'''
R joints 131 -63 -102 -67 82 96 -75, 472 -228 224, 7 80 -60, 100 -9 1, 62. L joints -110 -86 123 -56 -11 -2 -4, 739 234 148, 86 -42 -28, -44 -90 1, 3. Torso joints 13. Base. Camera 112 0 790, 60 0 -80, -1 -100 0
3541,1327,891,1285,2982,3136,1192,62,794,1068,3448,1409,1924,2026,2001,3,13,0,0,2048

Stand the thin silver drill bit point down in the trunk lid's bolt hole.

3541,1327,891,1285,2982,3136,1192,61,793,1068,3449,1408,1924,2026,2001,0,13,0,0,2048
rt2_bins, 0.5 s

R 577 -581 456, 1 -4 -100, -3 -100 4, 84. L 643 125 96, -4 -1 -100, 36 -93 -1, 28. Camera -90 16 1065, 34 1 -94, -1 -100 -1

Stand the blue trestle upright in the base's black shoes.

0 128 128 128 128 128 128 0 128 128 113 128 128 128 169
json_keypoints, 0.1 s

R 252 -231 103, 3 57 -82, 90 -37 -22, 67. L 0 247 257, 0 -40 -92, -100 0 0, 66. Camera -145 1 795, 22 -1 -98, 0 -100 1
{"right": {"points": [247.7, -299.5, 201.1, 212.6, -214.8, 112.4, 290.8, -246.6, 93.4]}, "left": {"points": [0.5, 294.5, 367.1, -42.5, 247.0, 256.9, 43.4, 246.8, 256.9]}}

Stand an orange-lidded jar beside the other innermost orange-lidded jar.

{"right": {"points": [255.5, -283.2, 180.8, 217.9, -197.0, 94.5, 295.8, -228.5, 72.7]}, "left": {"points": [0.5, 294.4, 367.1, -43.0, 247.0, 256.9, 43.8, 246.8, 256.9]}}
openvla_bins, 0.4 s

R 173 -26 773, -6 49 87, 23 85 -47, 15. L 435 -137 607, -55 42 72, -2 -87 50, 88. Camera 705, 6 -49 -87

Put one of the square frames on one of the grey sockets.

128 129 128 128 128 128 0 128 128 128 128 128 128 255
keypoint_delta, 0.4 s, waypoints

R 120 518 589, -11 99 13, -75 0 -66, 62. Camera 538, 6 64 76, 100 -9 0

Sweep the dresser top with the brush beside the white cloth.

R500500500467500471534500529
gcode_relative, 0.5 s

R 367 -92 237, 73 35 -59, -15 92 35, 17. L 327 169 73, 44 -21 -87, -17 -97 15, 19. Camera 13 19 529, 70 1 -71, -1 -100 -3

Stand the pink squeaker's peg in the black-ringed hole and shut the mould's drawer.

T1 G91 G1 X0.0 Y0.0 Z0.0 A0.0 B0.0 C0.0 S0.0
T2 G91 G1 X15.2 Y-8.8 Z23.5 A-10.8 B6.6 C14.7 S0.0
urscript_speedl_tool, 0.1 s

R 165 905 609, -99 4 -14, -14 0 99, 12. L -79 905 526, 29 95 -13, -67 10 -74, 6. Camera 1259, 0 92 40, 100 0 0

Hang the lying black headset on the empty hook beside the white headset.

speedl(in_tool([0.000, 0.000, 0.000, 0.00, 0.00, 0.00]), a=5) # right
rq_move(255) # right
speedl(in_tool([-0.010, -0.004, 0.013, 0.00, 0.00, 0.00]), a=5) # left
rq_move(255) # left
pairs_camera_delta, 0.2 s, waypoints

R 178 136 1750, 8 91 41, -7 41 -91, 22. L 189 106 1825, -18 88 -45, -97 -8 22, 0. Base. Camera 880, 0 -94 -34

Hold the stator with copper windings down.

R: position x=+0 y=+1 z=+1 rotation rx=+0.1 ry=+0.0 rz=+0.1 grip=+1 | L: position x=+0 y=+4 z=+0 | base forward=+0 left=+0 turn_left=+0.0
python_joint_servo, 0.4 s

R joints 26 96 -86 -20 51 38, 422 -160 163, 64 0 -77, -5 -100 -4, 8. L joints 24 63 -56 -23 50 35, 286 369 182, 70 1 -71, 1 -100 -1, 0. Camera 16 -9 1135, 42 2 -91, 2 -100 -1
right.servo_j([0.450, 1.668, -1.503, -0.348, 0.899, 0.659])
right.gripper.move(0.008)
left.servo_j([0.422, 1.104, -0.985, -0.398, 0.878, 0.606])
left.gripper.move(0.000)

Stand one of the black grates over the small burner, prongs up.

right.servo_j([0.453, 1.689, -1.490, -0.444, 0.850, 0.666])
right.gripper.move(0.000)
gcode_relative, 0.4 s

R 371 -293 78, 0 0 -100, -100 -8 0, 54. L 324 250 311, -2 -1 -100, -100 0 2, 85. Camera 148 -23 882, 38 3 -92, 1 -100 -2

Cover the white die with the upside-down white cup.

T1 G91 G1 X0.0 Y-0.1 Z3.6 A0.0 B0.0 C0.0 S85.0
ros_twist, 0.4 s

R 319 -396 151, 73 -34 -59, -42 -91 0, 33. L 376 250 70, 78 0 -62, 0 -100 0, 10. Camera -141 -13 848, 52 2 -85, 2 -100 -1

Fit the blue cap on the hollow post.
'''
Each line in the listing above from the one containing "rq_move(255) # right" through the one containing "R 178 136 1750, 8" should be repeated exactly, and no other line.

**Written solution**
rq_move(255) # right
speedl(in_tool([-0.010, -0.004, 0.013, 0.00, 0.00, 0.00]), a=5) # left
rq_move(255) # left
pairs_camera_delta, 0.2 s, waypoints

R 178 136 1750, 8 91 41, -7 41 -91, 22. L 189 106 1825, -18 88 -45, -97 -8 22, 0. Base. Camera 880, 0 -94 -34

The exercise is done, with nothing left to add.